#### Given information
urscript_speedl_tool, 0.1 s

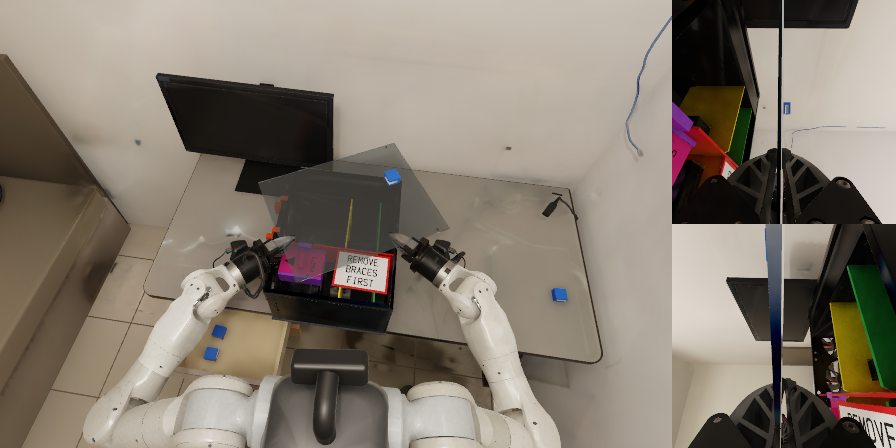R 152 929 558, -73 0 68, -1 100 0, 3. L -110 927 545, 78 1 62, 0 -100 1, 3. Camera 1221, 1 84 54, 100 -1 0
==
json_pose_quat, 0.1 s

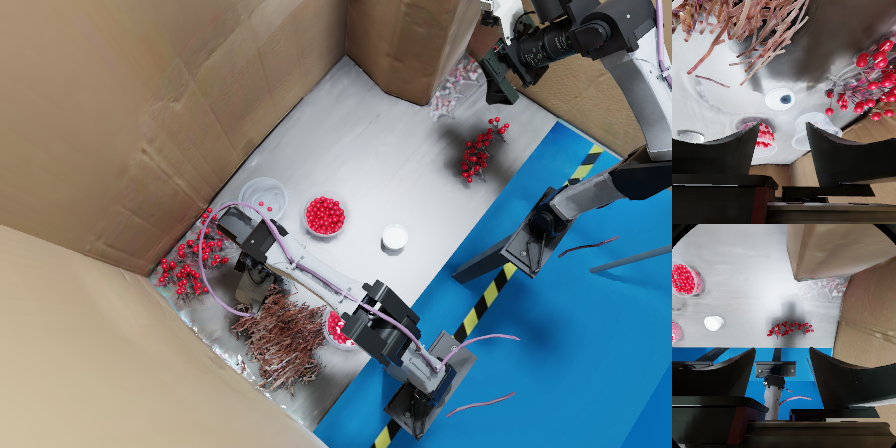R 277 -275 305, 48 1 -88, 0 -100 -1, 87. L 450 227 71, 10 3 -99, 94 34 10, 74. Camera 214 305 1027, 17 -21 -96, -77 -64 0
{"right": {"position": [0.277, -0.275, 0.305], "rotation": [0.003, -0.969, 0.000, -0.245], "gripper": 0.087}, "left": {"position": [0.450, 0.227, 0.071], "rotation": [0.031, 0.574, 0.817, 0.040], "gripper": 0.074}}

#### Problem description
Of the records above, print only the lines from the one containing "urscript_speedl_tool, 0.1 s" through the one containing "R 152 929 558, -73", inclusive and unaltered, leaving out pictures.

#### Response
urscript_speedl_tool, 0.1 s

R 152 929 558, -73 0 68, -1 100 0, 3. L -110 927 545, 78 1 62, 0 -100 1, 3. Camera 1221, 1 84 54, 100 -1 0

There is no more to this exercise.